You may get a pain in your neck and also shoulder area and have not been able to fix it, this may not be an article on fixing it necessarily but on managing and certainly bettering and avoiding shoulder and neck pain getting worse.

Doing nothing it th worst option as the shoulder and neck and posture will get weaker as you go on and get older or as years pass without you conditioning your body.


So here are some tips so far to better and manage your shoulders to a healthier, more strong, muscular and mobile you.

Step one get on a stationary bike. Or on a hill walk or hill jog or hill run as either of these will move your feet in a different position and help you correct your feet and also ankle mobility and stability which is where a lot of people’s postural issues can originate from. So as little as 5 minutes to as much as 20 minutes depending on what your programme is.

The other thing for strong shoulders and necks are shoulder dumbbell presses and inclines presses which will also enable you to flatten your neck and stretch it or strenghten well if you tuck your chin back. Imagine a turtle sticking it’s neck out, this is what not to do. The opposite the turtle does is retract its neck back. This is what we want you to do.

The other thing for strong shoulders we want you to do is either do neutral hammer pull ups or assisted wide grip pull ups or bicep reverse or hammer neutral pull downs.

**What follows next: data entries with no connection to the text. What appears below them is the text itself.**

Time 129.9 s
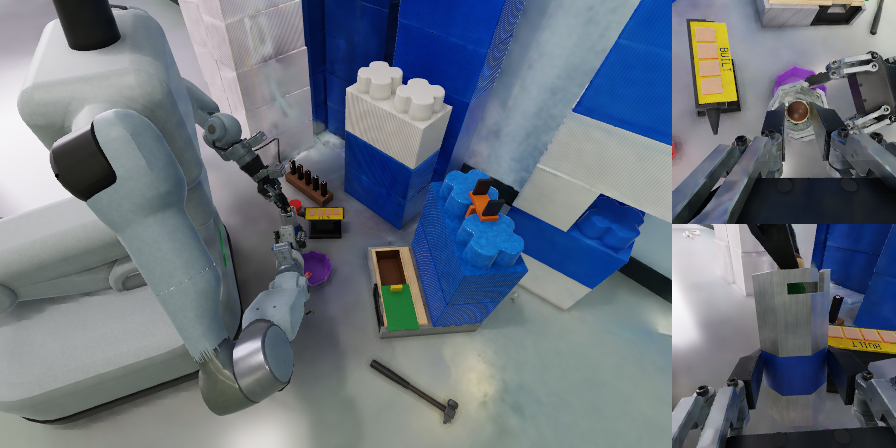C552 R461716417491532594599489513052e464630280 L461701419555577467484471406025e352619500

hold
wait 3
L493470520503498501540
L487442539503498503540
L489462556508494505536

You must find what works right for your body and shoulder without hurting you as it changes depending on your height, limb lengths and injuries. Here’s where you either see me or really tune in and feel your body, tune it and feel is it uncomfortable in a challenging progressive way or a really awkward sharp, painful and aggravating way. Also note the following day how you feel.

Also add shoulder dislocated and reverse shoulder dislocates using your bodyweight and activation. The thing I see clients doing poorly commonly is sloppily getting floppy In the arm at the bottom range or disengaging the triceps which allow a slight bend in the elbow which we don’t want.